DB: Proprio in Italia lei è stato testimone di un caso di diagnostica e prevenzione nel nostro quando riuscì a curare Ricky Morandotti una ventina di anni fa.

CARU‘: “Il caso di Ricky fu legato non ad una patologia congenita ma ad un evento diverso legato ad un infiammazione . Decidemmo immediatamente di fermarlo e di curare la sua infiammazione che provocava un’artimia potenzialmente pericolosa. Fu fondamentale anche la grande scrupolosità dell’atleta e della società che fece quella scelta di carattere etico e responsabile di cui abbiamo parlato poco fa e che permisero al ragazzo di guarire e di tornare sui campi di gioco. Tornando al mondo anglosassone è giusto ricordare che anche la NBA sta modificando il suo approccio in questo senso: anni fa i Celtics persero la loro prima scelta assoluta Len Bias (1986) e poi Reggie Lewis (1993) a causa di una malformazione cardiaca, tipica tra l’altro proprio tra i giocatori di colore.
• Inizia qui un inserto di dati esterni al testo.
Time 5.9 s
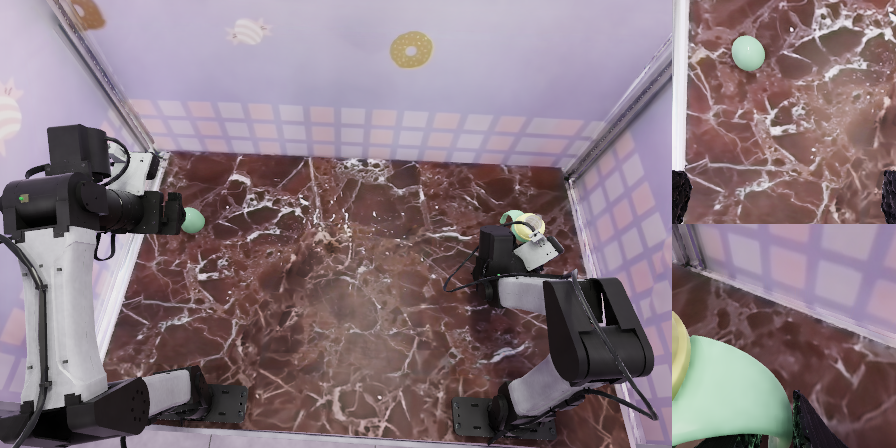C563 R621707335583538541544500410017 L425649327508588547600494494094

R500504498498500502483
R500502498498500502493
Quest’anno gli stessi Celtics hanno monitorato con grande efficacia sia Chris Wilcox che Jeff Green e li hanno sottoposti ad interventi risolutivi che, oltre a salvargli la vita, dovrebbero consentire loro anche di riprendere l’attività agonistica. Tornando all’Italia un caso molto famoso negli anni 70′ fu quello dell’azzurro Luciano Vendemini, allora il progresso medico e tecnologico non consentì di scoprire in anticipo la natura della sua malformazione cardiaca (detta di Marfan), ora tutto questo sarebbe stato possibile con esami assolutamente negli standard nei laboratori italiani che, ripeto, sono all’avanguardia nel mondo nello screening degli atleti. Nel basket in particolare è necessario sottolineare che i giovani che si sono sviluppati molto in altezza e con braccia lunghe possono rientrare più facilmente nella casistica della sindrome di Marfan. E per questo le analisi in tal senso sono sempre molto accurate per evitare ogni rischio”.

DB: Cura e diagnostica ma conta molto anche la tempestività dell’intervento in caso di pericolo assoluto, si parla spesso di dotare di un defibrillatore ogni impiano sportivo.
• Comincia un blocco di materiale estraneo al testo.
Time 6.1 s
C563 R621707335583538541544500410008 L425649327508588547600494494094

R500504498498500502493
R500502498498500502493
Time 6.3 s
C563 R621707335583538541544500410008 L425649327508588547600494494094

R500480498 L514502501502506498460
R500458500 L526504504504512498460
CARU’:” Il defibrillatore è sicuramente uno strumento di pronto intervento molto importante e diverse volte decisivo. Serve, come dice anche il nome, a bloccare la fibrillazione ventricolare, il in sostanza cuore smette di pompare, con lo strumento si cerca quindi di recuperare il ritmo cardiaco. Ma non sempre purtroppo si verifica una fibrillazione ventricolare, tornando ancora al caso di Morosini io ho parlato con il collega che l’ha assistito subito sul campo e mi ha confermato che non era un problema di asistolia, non c’era attività elettrica del cuore. Se non c’è questo tipo di problema il defibrillatore purtroppo non riesce ad essere utile. Per capire quindi le cause del suo decesso serviranno ulteriori indagini biochimiche e microscopiche, ma anche in questo caso non è detto che ci si possa arrivare con assoluta certezza, i dubbi potrebbero ancora restare”.